Le contexte de cette justification importe peu à notre sujet : on a imputé à Voltaire une brochure qui est indigne de lui. Il s’agissait d’une satire, dont l’auteur était en réalité Le Brun, et qui se terminait par « J’ai vu ces maux et je n’ai pas vingt ans ». Voltaire, qui n’avait pas vingt ans au moment du succès d’Oedipe, profite de la publication de sa pièce pour désavouer cette satire que le public lui a injustement imputé. Cet exemple voltairien cumule plusieurs éléments qui ont été évoqués dans ce qui précède et aidera donc à donner à notre hypothèse des assises plus solides.

(1) C’est le public qui a attribué l’œuvre.

(2) Si Voltaire se montre, s’il rompt le tabou, c’est pour désavouer cette œuvre. Le discours auctorial apparaît comme dénégatif.

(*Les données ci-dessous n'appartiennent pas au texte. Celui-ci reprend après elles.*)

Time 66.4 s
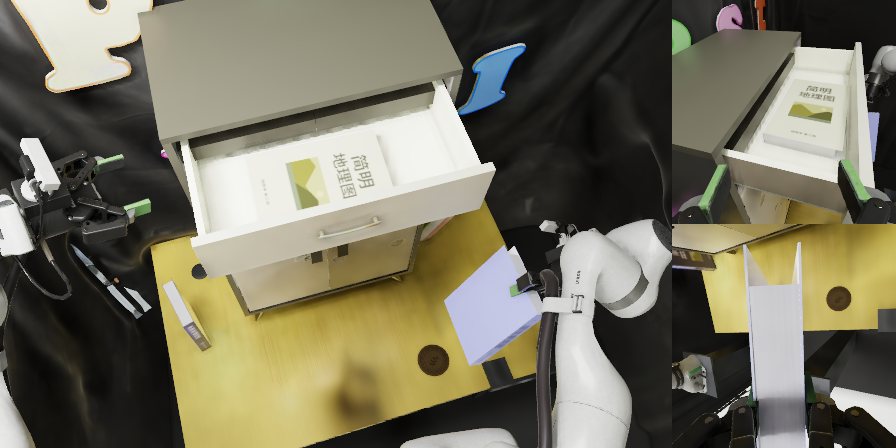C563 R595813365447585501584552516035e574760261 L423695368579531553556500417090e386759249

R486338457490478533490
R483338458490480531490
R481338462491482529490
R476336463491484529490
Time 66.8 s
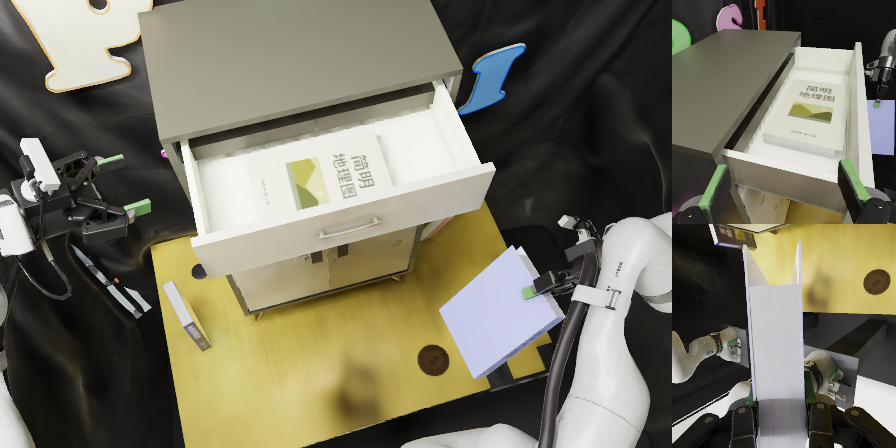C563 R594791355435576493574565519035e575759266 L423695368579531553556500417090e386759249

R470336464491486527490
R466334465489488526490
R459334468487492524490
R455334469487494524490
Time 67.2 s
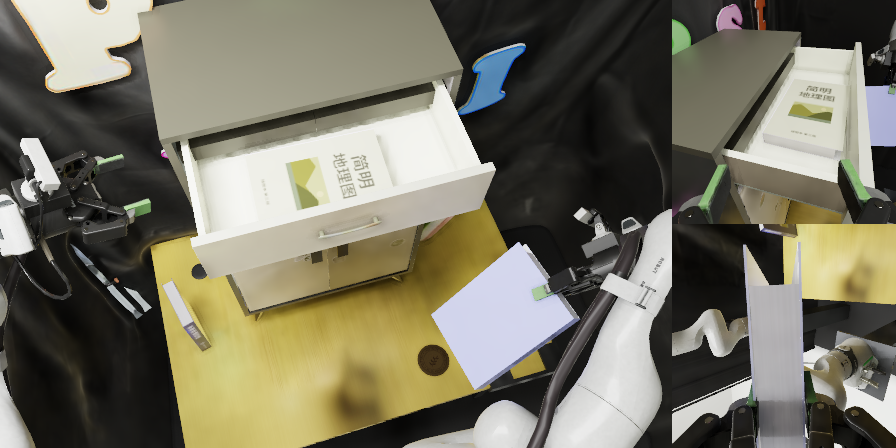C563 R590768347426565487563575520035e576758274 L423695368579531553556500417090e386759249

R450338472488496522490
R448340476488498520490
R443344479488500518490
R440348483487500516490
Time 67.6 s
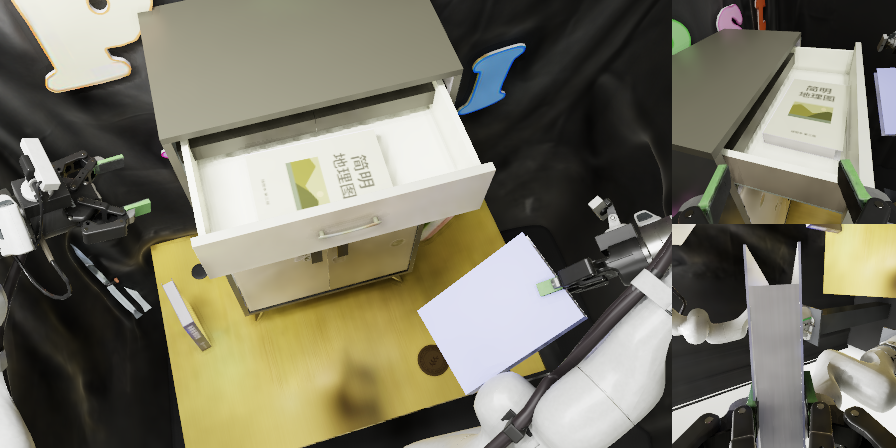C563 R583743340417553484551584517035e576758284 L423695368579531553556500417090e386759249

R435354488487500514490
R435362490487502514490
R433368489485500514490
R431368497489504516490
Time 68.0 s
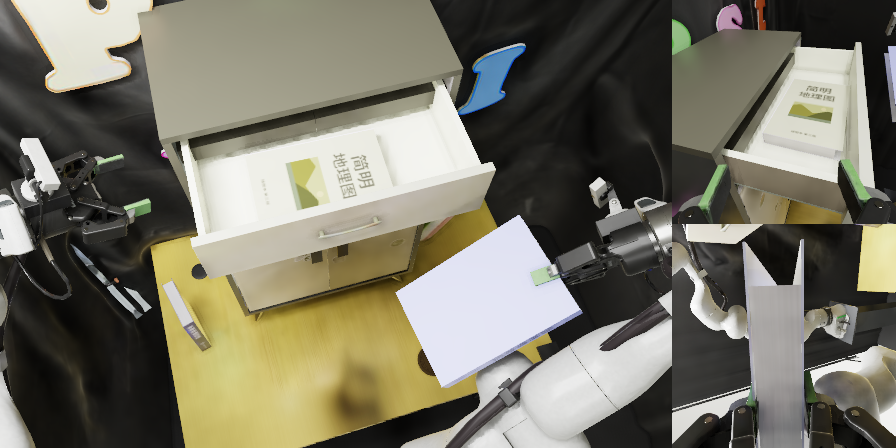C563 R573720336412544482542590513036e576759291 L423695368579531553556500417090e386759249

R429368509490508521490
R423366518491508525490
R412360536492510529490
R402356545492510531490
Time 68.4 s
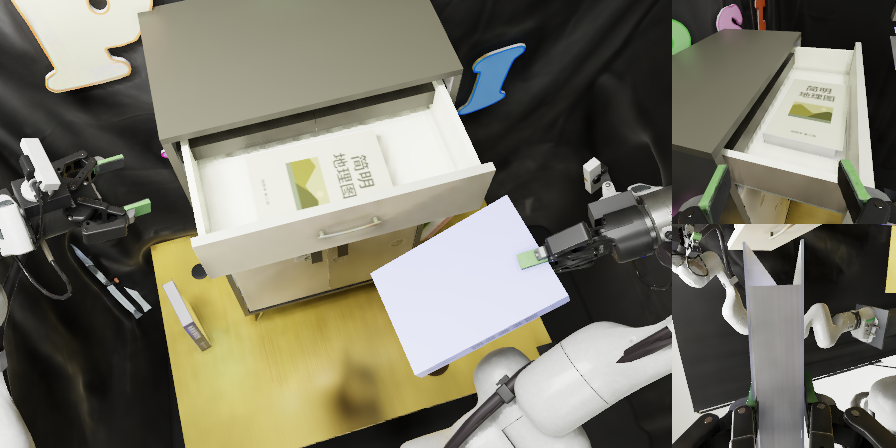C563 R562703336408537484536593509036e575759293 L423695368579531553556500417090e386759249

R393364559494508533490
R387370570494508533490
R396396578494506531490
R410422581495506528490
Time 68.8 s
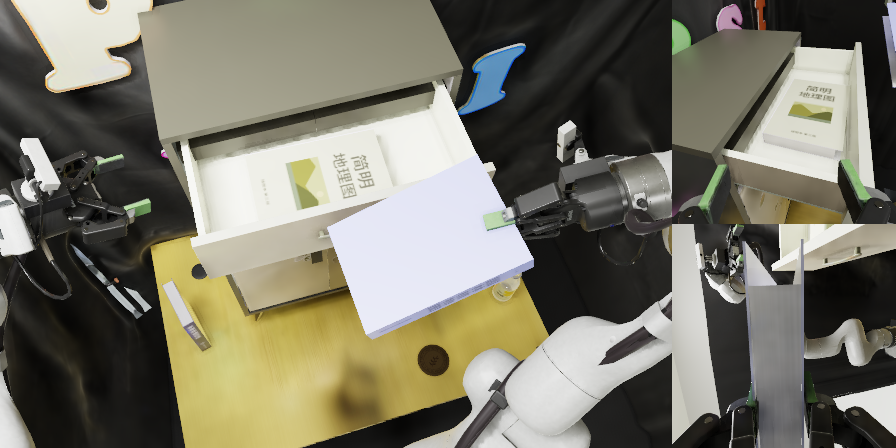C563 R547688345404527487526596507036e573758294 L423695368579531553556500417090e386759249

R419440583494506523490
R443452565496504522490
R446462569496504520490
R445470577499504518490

(3) Ce discours dénégatif, désigné comme transgressif par le locuteur même, est logé dans une note ajoutée à une lettre.

(4) Cette lettre, discours d’abord privé, devient public comme discours cité en tête de l’édition d’une œuvre. Voilà bien des précautions prises par le jeune Arouet face à la réticence auctoriale que demandent les bienséances.

(5) L’espace péritextuel de l’édition de l’Œdipe de Voltaire est ainsi meublé d’une suite de sept lettres à M.de Génonville « contenant la critique de l’Œdipe de Sophocle, de celui de Corneille, et de celui de l’Auteur ». Dans ces lettres, Voltaire déploie des talents de critique littéraire. La critique littéraire est un discours personnel, discours jussif, appréciatif qui dans certains cas a besoin de s’imposer des précautions, comme ici, semble-t-il. La critique littéraire s’enveloppe d’un manteau épistolaire, redestiné au public et placé dans la zone péritextuelle d’une pièce pour laquelle, comme le dit la note, le public « a eu tant d’indulgence ». Le garant final de toute la manoeuvre, c’est le public.

Dans cet ensemble textuel, qui réunit des discours de différents types, est développée une très complexe et très habile stratégie de légitimation des discours. La pièce Œdipe ayant reçu dans le public l’acclamation qui légitime sa publication, peut servir de véhicule à un autre discours, critique, qui s’installe dans sa marge. Autorisé par le public, Œdipe favorise le passage de la scène privée à la scène publique d’un discours critique, enveloppé d’un manteau épistolaire, qui contient dans sa doublure un discours autographe, essentiellement dénégatif. D’un côté de cette construction se trouve le public, comme instance légitimante, de l’autre côté le tabou auto-graphique.

Le discours critique est, comme le discours auto-graphique, un discours personnel. Très souvent celui-ci s’entoure des précautions épistolaires qu’on vient de décrire et auxquelles on peut enfin donner le nom de « scénographie ». Le code épistolaire offre au discours en « je » une « scène » où son énonciation est posée comme légitime. Par son statut ambigu, essentiellement privé et potentiellement public, l’épistolaire assure au discours privé une « publication » légitime. « Énonciation par essence menacée, l’œuvre littéraire lie en effet ce qu’elle dit à la mise en place de conditions de légitimation de son propre dire26 ». Ce propos de D. Maingueneau est d’autant plus pertinent pour notre objet d’étude qu’à l’époque classique non seulement l’œuvre littéraire, mais tout discours non autorisé est soumis à des contraintes imposées par la Doxa.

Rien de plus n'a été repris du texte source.